Polscy miliarderzy ogołoceni
W ciągu ostatnich 12 miesięcy miliardy złotych straciły największe rekiny warszawskiego parkietu. Największe straty - 4 mld zł - poniósł Leszek Czarnecki.
W tym czasie wartość portfela jego akcji, na który składały się m.in. papiery grupy finansowej Getin Holding, dewelopera LC Corp. oraz pierwszego banku dla zamożnych klientów Noble Banku, skurczyła się dokładnie o 3/4.
Jeszcze rok temu posiadane przez niego akcje tych spółek wyceniano na ponad 5,3 mld zł, dziś są warte dokładnie o 4 mld zł mniej. Czarnecki, który w przeszłości umiejętnie wykorzystał boom w branży finansowej i stworzył imperium zagrażające największym krajowym bankom, stał się ofiarą globalnego kryzysu finansowego. Na całym świecie - od Wall Street po Moskwę - inwestorzy odwrócili się od akcji spółek finansowych. Nie inaczej było w przypadku Getinu, którego kurs mimo relatywnie dobrych wyników finansowych spadł o 74 proc.

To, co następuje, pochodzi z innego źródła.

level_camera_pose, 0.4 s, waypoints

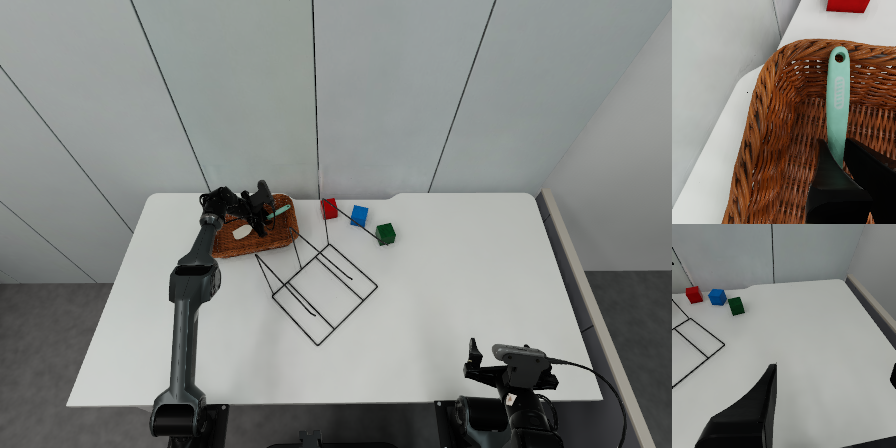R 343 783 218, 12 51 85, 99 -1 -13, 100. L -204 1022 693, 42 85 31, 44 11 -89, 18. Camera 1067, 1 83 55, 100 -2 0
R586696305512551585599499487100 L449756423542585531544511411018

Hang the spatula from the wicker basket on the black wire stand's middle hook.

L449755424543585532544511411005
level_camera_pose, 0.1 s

Ryszardowi Krauzemu nie wyszła na dobre wolta polegająca na porzuceniu informatycznego Prokomu dla inwestycji w branżę budowlaną (Polnord) i naftową (Petrolinvest). W ciągu roku wartość akcji posiadanych przez inwestora z Wybrzeża, który jest także dużym udziałowcem biochemicznego Biotonu, spadła aż o 81 proc., a giełdowy majątek Krauzego skurczył się o ponad 2,5 mld zł. Obecna jego wartość to 600 mln zł.
O podobną kwotę (2,69 mld zł) skurczył się majątek Michała Sołowowa. Posiadane przez niego pakiety akcji, m.in. Barlinka, Echo Investment, Cersanitu i Synthosu, przed rokiem kosztowały prawie 4 mld zł - dziś warte są już niespełna 1,3 mld zł.
O nieco mniejszej stracie może mówić Roman Karkosik. Na akcjach m.in. Alchemii, Boryszewa, Hutmenu i Impexmetalu stracił na papierze 1,07 mld zł.
Na tle konkurentów zupełnie inaczej wygląda giełdowy stan posiadania Zygmunta Solorza-Żaka. W ciągu roku pakiet kontrolowanych przez niego spółek giełdowych stracił na wartości tylko 5 proc., czyli 160 mln zł. Teraz są wyceniane na 2,63 mld zł. To głównie efekt tego, że kontrolowany przez Solorza Cyfrowy Polsat skutecznie opierał się bessie, a kapitalizacja tej spółki w ciągu roku zwiększyła się nawet o 7 proc. Dzięki gwałtownej przecenie portfeli akcji innych inwestorów Solorz-Żak po raz pierwszy zyskał miano największego indywidualnego inwestora na GPW.